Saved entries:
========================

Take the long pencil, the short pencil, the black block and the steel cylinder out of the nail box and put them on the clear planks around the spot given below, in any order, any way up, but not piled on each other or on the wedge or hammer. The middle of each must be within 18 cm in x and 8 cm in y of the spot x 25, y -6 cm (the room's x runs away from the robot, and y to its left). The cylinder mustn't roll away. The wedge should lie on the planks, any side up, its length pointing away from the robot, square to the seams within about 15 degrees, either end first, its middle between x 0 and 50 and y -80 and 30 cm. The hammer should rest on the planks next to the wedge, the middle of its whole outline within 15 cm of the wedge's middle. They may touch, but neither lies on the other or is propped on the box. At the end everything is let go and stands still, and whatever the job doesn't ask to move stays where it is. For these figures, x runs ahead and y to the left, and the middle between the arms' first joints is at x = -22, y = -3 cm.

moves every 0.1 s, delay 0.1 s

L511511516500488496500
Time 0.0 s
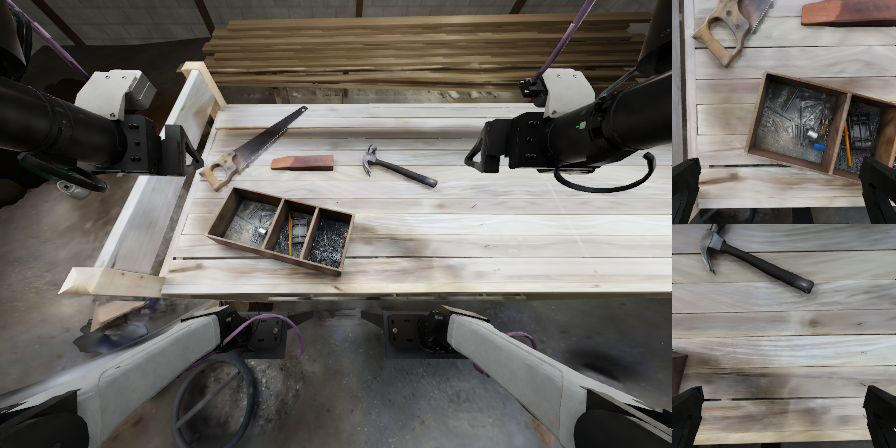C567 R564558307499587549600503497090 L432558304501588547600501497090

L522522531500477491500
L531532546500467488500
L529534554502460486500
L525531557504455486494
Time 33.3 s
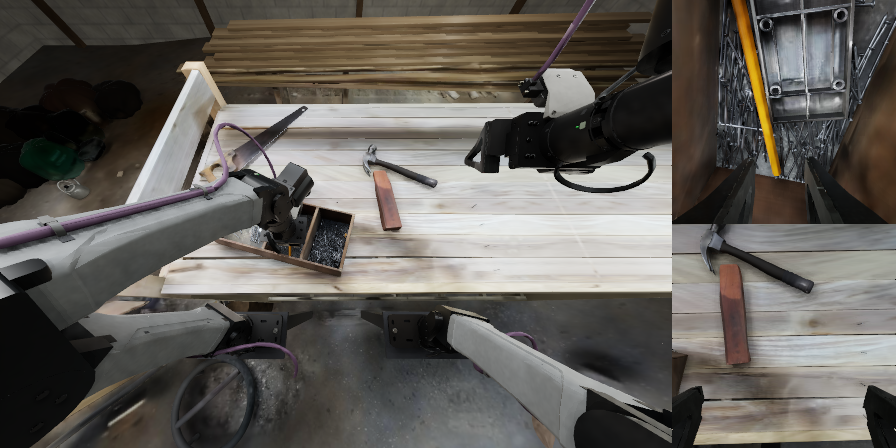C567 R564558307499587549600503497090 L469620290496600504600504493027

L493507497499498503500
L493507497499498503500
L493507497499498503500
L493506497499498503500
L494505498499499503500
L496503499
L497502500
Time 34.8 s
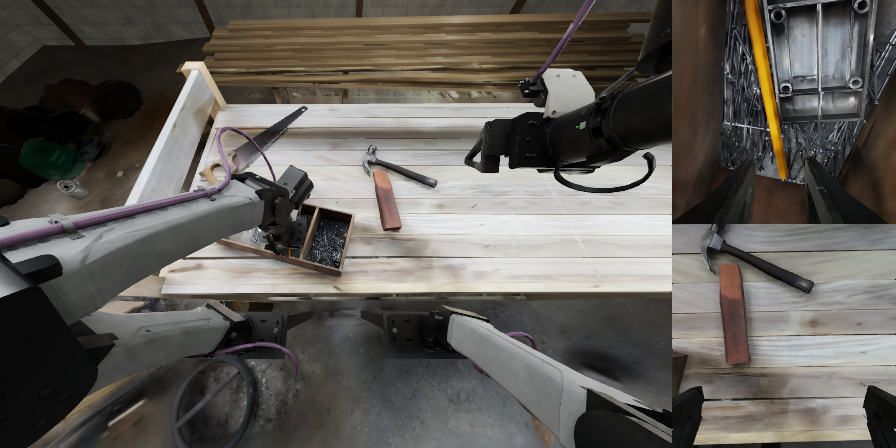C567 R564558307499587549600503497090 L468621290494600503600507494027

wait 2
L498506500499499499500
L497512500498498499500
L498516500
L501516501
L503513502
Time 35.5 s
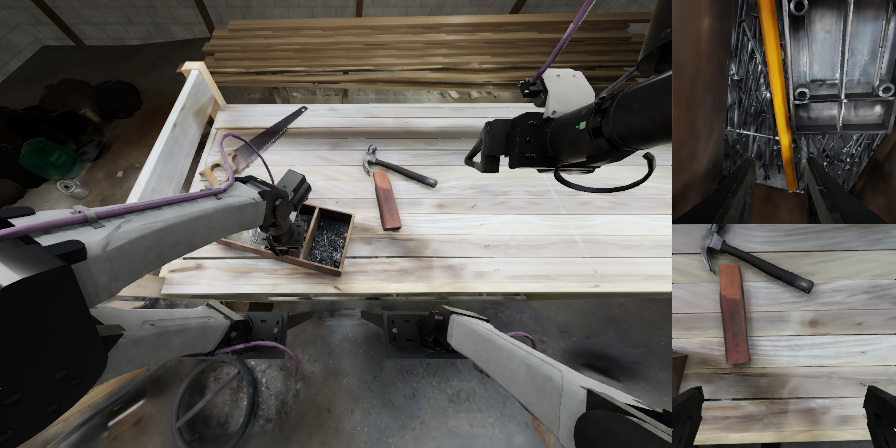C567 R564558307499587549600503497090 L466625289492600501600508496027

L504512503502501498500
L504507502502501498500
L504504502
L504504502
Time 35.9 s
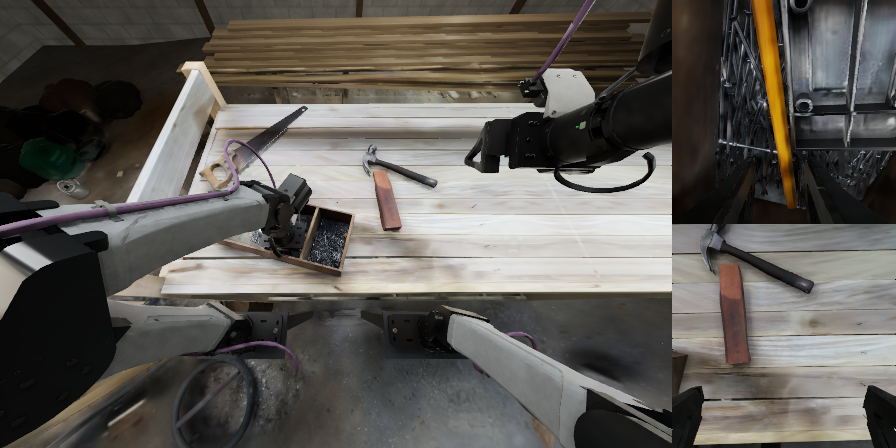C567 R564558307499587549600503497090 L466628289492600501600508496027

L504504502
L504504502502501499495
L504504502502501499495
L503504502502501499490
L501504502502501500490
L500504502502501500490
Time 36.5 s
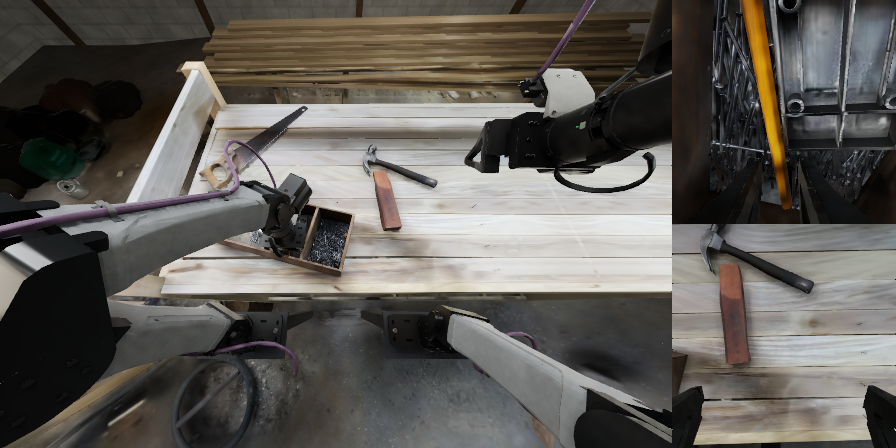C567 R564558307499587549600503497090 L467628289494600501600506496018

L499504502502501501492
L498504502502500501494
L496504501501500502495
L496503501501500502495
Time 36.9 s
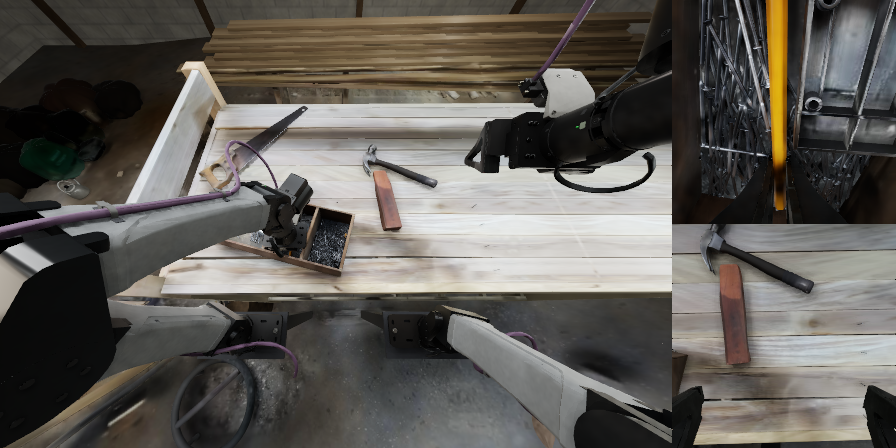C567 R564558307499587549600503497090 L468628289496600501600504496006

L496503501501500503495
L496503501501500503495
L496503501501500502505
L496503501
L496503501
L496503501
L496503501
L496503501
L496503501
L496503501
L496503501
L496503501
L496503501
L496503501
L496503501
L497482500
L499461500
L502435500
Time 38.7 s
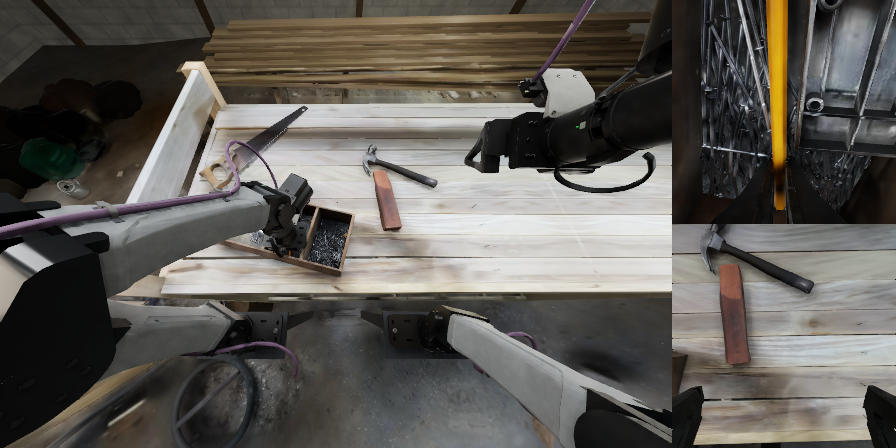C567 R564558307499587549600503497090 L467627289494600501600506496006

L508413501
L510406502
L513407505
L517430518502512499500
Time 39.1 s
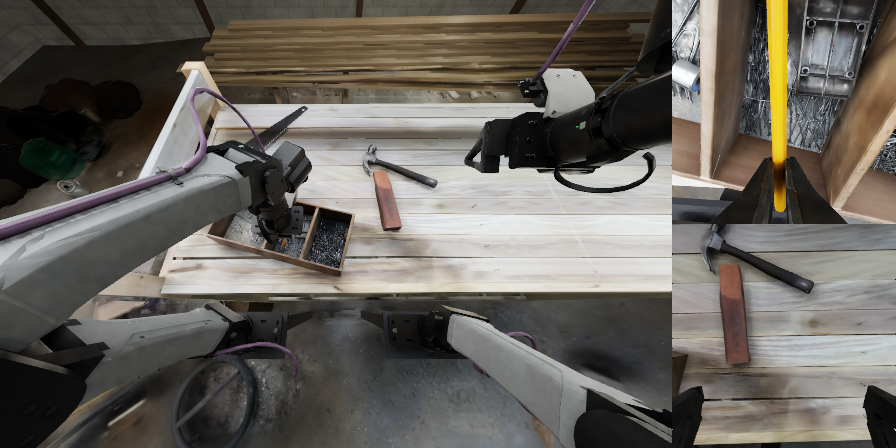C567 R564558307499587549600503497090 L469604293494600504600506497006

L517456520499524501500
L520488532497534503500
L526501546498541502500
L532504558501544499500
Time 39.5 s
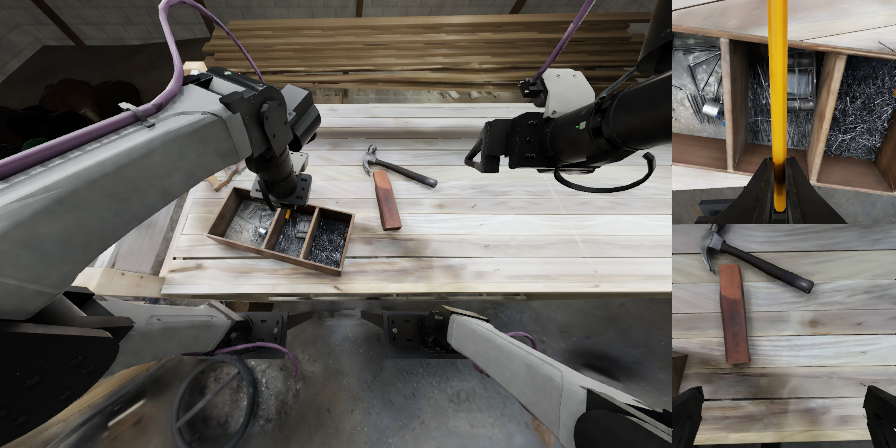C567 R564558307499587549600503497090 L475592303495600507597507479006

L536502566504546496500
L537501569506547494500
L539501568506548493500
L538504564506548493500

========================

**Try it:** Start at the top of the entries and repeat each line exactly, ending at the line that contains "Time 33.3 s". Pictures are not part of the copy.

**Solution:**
Take the long pencil, the short pencil, the black block and the steel cylinder out of the nail box and put them on the clear planks around the spot given below, in any order, any way up, but not piled on each other or on the wedge or hammer. The middle of each must be within 18 cm in x and 8 cm in y of the spot x 25, y -6 cm (the room's x runs away from the robot, and y to its left). The cylinder mustn't roll away. The wedge should lie on the planks, any side up, its length pointing away from the robot, square to the seams within about 15 degrees, either end first, its middle between x 0 and 50 and y -80 and 30 cm. The hammer should rest on the planks next to the wedge, the middle of its whole outline within 15 cm of the wedge's middle. They may touch, but neither lies on the other or is propped on the box. At the end everything is let go and stands still, and whatever the job doesn't ask to move stays where it is. For these figures, x runs ahead and y to the left, and the middle between the arms' first joints is at x = -22, y = -3 cm.

moves every 0.1 s, delay 0.1 s

L511511516500488496500
Time 0.0 s
C567 R564558307499587549600503497090 L432558304501588547600501497090

L522522531500477491500
L531532546500467488500
L529534554502460486500
L525531557504455486494
Time 33.3 s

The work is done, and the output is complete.